Il corpo  stato trovato da due amiche, Terry e Sandra che – preoccupate perchè da sabato non avevano più notizie di lui, neppure su whatsapp – questa mattina sono entrate in casa sua e hanno fatto la terribile scoperta. La notizia si è sparsa in un baleno in città, lasciando sconvolte e incredule tante persone che lo stimavano e gli erano state vicine. Si contano a migliaia i messaggi e i ricordi commossi lanciati sui social network: fran i tanti messaggi, quello del sindaco Luca Vecchi, della fondazione de I Teatri, di Giuseppe Pagliani di Forza Italia.

Agazzani era un personaggio molto conosciuto,  certamente uno dei migliori critici italiani della nuova generazione, scopritore di talenti assurti a fama nazionale quali il compianto Angelo Davoli e Agostino Arrivabene, curatore di grandi mostre, implacabile critico musicale in un mondo in cui,come scrisse Giorgio Bocca, non si parla male neppure di una sfilata di moda. Era un intellettuale indipendente, un polemista  senza peli sulla
lingua: memorabile un suo scontro televisivo Vittorio Sgarbi. Proprio per questo insieme a tantissimi amici ed estimatori si era fatto anche nemici e detrattori.

Alberto Agazzani

Alberto Agazzani

Nondimeno a Reggio era molto amato, al di là di ogni apparenza, e  lo hanno dimostrato  le file interminabili di amici che andarono a trovarlo prima al Maggiore di Parma (lasciando stupefatti i medici per tanta dimostrazine d’affetto) e poi a Correggio nei ricoveri seguiti al gravissimo incidente occorsogli la sera del 22 luglio, cadendo in Vespa alla rotonda di via Settembrini.
Sembrava dovesse restare offeso in modo irrimodiabile,  invece la sua ripresa ha avuto del miracoloso: il recupero non era ancora completo, continuava ad avere vuoti di memoria, tuttavia era tornato a una vita normale.
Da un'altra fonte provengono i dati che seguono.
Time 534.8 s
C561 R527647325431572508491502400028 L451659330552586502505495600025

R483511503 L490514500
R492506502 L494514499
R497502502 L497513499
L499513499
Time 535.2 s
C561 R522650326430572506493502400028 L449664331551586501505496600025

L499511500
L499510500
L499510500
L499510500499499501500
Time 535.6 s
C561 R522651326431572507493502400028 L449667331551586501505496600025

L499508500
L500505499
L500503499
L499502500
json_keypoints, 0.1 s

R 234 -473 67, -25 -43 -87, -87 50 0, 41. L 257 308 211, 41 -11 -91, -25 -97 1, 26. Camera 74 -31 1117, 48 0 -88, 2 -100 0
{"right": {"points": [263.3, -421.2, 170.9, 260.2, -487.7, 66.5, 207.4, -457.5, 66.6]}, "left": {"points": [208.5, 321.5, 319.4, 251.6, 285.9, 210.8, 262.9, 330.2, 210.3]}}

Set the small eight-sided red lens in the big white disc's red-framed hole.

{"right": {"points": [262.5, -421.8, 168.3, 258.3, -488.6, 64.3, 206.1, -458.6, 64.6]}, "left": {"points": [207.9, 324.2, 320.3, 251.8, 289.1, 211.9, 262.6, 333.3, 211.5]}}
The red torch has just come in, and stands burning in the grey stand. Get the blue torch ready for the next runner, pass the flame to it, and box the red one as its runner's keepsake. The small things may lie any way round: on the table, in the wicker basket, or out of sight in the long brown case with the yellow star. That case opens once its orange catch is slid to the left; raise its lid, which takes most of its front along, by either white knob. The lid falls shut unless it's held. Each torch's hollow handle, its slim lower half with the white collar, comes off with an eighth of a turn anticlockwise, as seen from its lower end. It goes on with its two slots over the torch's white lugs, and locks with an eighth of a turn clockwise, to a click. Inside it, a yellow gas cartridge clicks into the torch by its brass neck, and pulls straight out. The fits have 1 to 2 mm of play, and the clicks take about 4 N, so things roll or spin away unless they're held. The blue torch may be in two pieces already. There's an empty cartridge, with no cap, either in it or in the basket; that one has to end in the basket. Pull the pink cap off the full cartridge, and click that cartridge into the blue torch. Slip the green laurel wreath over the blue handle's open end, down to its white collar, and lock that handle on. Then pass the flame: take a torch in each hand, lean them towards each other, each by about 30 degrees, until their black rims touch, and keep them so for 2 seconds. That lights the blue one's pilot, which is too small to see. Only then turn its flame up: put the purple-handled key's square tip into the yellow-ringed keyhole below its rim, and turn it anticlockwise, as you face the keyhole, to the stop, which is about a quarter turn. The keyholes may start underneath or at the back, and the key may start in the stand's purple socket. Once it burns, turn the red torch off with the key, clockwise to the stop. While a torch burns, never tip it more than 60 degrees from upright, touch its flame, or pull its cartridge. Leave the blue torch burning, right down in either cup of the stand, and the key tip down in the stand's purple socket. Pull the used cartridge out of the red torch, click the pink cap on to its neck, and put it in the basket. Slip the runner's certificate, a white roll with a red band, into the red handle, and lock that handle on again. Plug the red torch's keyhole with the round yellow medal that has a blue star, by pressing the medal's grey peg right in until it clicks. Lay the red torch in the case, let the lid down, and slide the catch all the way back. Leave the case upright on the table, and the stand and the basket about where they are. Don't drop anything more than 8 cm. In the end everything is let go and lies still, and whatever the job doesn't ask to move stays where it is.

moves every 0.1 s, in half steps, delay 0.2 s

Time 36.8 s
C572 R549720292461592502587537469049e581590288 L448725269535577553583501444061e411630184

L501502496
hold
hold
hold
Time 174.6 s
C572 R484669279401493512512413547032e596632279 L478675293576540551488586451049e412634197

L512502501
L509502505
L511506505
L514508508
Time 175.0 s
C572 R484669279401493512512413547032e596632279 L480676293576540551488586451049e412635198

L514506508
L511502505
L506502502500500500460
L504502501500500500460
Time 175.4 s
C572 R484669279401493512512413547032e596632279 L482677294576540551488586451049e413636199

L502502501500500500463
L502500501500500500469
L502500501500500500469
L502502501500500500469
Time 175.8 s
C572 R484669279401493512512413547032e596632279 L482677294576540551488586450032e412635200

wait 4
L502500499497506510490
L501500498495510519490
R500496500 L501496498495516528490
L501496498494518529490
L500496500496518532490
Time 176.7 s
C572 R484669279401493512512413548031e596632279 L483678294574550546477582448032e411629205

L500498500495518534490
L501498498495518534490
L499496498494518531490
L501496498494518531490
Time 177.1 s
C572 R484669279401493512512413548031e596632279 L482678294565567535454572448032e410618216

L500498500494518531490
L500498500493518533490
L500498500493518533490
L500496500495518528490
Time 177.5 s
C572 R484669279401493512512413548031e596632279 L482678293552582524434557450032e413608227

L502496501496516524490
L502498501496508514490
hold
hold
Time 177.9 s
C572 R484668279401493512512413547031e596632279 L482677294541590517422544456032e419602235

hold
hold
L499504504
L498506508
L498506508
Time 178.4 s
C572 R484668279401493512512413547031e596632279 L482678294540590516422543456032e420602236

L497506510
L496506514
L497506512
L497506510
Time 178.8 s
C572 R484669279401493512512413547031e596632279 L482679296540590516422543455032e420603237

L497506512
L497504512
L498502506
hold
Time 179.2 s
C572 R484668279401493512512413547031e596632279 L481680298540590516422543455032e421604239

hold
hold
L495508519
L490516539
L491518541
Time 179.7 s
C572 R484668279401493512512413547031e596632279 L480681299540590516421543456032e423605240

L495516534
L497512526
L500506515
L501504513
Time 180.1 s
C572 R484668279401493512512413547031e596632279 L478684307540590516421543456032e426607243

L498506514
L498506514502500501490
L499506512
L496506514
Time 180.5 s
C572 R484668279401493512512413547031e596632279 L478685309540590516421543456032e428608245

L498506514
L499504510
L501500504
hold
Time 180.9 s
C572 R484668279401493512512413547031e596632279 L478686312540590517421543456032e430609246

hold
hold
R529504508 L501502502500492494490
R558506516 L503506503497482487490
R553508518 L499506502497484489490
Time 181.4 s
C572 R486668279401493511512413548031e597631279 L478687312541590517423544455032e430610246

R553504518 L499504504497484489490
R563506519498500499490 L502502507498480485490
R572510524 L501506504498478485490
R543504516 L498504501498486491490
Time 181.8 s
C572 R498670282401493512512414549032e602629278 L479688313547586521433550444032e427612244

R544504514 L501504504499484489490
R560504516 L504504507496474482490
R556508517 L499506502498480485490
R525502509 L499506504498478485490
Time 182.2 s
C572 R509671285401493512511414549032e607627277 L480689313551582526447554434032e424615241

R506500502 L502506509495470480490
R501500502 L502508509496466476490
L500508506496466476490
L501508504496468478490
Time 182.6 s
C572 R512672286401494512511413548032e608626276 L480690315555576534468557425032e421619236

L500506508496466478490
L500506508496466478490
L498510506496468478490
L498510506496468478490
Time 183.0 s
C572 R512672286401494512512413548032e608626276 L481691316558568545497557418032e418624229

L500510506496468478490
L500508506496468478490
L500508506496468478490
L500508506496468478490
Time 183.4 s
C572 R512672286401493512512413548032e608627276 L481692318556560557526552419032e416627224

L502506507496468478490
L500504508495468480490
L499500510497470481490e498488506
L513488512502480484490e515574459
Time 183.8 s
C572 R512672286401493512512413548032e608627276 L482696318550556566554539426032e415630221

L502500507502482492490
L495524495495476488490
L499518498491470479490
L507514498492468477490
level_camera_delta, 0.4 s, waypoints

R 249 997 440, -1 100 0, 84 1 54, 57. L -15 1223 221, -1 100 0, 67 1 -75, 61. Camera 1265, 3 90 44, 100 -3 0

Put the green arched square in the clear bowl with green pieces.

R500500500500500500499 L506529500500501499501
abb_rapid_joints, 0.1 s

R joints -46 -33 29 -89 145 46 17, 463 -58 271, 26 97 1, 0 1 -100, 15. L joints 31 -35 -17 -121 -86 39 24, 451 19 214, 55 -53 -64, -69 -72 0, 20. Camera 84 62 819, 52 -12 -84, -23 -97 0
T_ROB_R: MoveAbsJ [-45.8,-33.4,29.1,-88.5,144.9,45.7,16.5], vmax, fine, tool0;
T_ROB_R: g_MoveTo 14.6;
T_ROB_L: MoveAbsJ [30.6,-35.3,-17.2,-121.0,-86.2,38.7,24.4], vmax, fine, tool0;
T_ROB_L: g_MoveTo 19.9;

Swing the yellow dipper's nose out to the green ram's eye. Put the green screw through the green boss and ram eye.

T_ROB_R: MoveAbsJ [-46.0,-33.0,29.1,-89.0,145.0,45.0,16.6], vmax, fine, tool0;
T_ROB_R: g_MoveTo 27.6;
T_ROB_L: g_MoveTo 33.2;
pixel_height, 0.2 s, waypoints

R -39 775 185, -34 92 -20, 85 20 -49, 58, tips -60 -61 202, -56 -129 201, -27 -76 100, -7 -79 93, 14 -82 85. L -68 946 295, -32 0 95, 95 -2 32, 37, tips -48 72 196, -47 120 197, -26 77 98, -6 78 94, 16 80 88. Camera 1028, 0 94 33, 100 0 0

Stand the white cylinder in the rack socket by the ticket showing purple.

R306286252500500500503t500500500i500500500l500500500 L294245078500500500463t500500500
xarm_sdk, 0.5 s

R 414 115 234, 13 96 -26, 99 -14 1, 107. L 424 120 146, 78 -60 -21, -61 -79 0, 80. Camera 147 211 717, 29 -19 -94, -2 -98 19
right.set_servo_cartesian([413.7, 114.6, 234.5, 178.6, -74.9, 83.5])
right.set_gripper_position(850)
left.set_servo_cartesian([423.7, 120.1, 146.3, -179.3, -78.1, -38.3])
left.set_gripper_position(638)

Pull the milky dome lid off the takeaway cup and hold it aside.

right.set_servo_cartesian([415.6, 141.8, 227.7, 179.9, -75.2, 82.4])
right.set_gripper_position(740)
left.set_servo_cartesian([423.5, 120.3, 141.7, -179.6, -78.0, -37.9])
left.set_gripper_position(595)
Era tornato il dandy inossidabile di prima,  e progettava di sposarsi col fidanzato Andrea.
Quando un certo giorno è tornato su Facebook, è esplosa la

festa. Ma la speranza si è dissolta troppo resto, in un pezzo di corda legato al collo in una maledetta domenica pomeriggio.
Non avevamo capito che la depressione e la disperazione lavoravano dentro di lui, al punto da fargli dire addio a una vita che doveva sembrargli ormai un peso insopportabile.
Ci resteranno i suoi scritti innumerevoli, le sue catilinarie, lo spirito dell’intellettuale raffinato e sempre in mezzo ai guai, prodigo di consigli e pronto ad aiutare gli amici e i talenti senza nulla chiedere, un guerriero dell’arte capace di rischiare per le proprie convinzioni e anche – ed è una dote rara – di riconoscere i propri errori.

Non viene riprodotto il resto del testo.